SEJONG, Jan. 21 (Yonhap) -- South Korea continued its efforts to prevent the spread of bird flu Tuesday amid the discovery of a new suspected case of the virus.

With the latest suspected case of avian influenza (AI) at a duck farm in Gochang, 300 kilometers southwest of Seoul in North Jeolla Province, the total number of suspected and confirmed AI cases came to nine.

Four of the cases have been confirmed through DNA tests that identified the highly pathogenic strain of the H5N8 virus.

The new case was reported shortly after the Ministry of Agriculture, Food and Rural Affairs noted a three-day cessation in new cases, raising hopes that the virus may have been contained.

About 200,000 poultry have been slaughtered at the affected farms and others within potential infection range since last week.

Efforts to contain the animal disease included a temporary lockdown at all poultry farms in North and South Jeolla provinces where the affected farms are located.

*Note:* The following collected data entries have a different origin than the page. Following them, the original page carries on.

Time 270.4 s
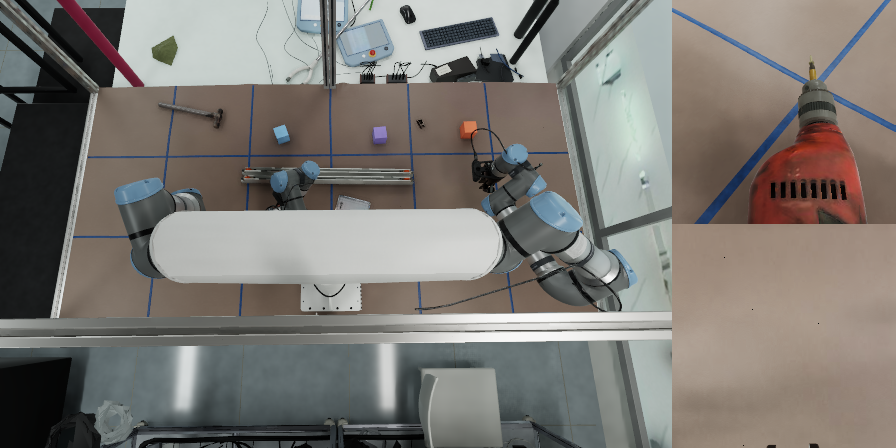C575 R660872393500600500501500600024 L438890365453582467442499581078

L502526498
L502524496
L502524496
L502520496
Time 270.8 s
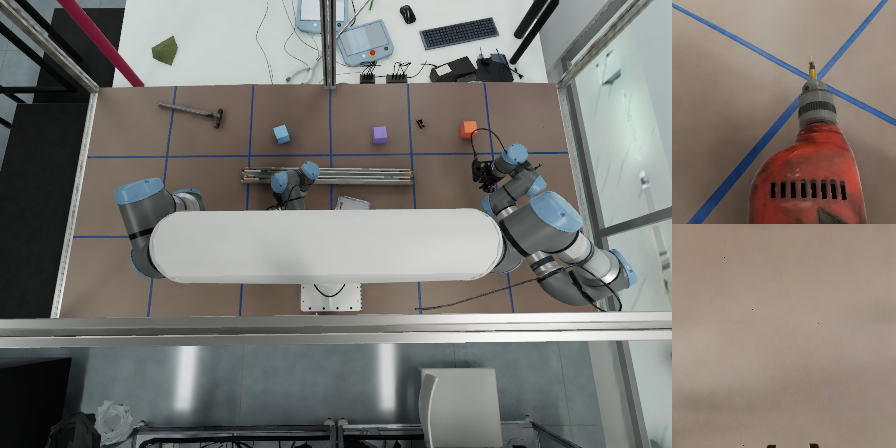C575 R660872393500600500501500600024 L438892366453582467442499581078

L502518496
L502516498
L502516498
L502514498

The lockdown was lifted after 48 hours as the government apparently sought to reserve such a measure as a last resort. Under the current law, the lockdown can be extended only once for 48 hours.

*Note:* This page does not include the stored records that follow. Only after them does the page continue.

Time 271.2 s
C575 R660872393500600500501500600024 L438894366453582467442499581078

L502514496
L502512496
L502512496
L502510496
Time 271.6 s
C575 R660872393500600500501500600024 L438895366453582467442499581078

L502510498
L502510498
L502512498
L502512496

The highly pathogenic strain of bird flu was found in a group of migratory ducks found dead last week at a reservoir near the affected farms, possibly indicating the source of the animal disease and the difficulties in trying to contain it.

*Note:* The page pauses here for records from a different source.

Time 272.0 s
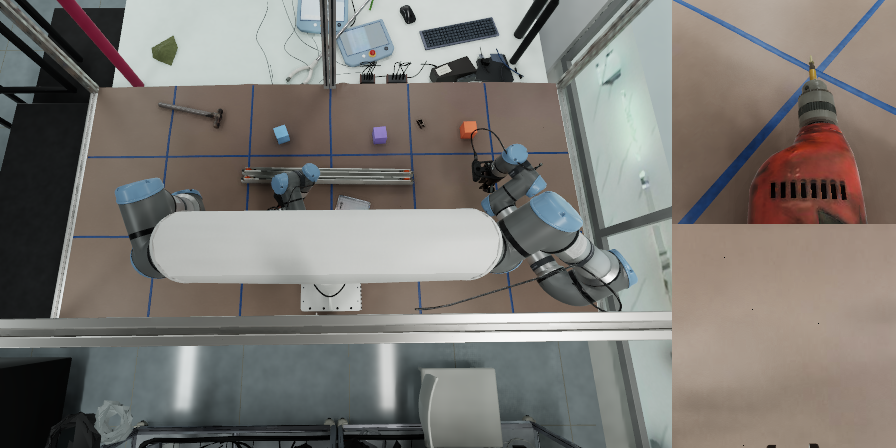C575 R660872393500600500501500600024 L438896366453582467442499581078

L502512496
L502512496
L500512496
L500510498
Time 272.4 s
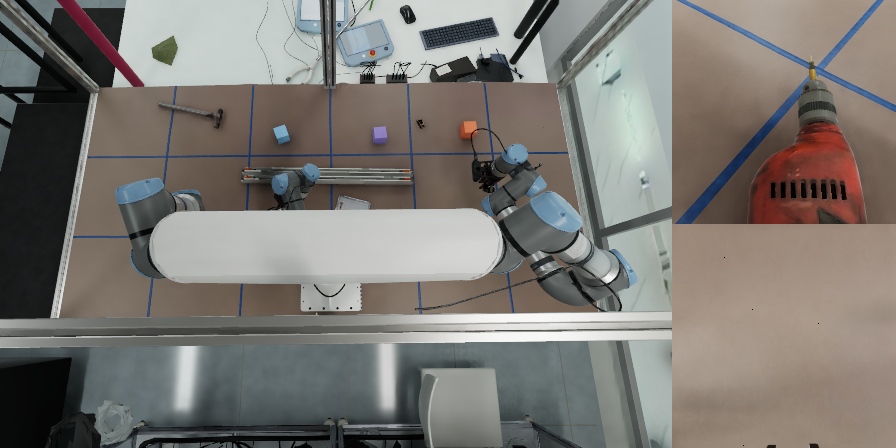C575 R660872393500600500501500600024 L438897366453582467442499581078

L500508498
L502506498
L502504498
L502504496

"The most important point in our quarantine efforts is to prevent the flow of any source of infection, such as excrements of migratory birds, into poultry farms," Kwon Jae-han, the ministry official in charge of livestock policy, told a press briefing.

The AI virus has an incubation period of up to three weeks.

"This means avian influenza could break out at any time throughout the winter season when the disease is most rampant," he said.

The country has reported four outbreaks of bird flu since 2003. The most recent outbreak in 2010-11 led to the culling of over 6 million animals, causing over 80 billion won (US$75 million) in damages, according to the ministry.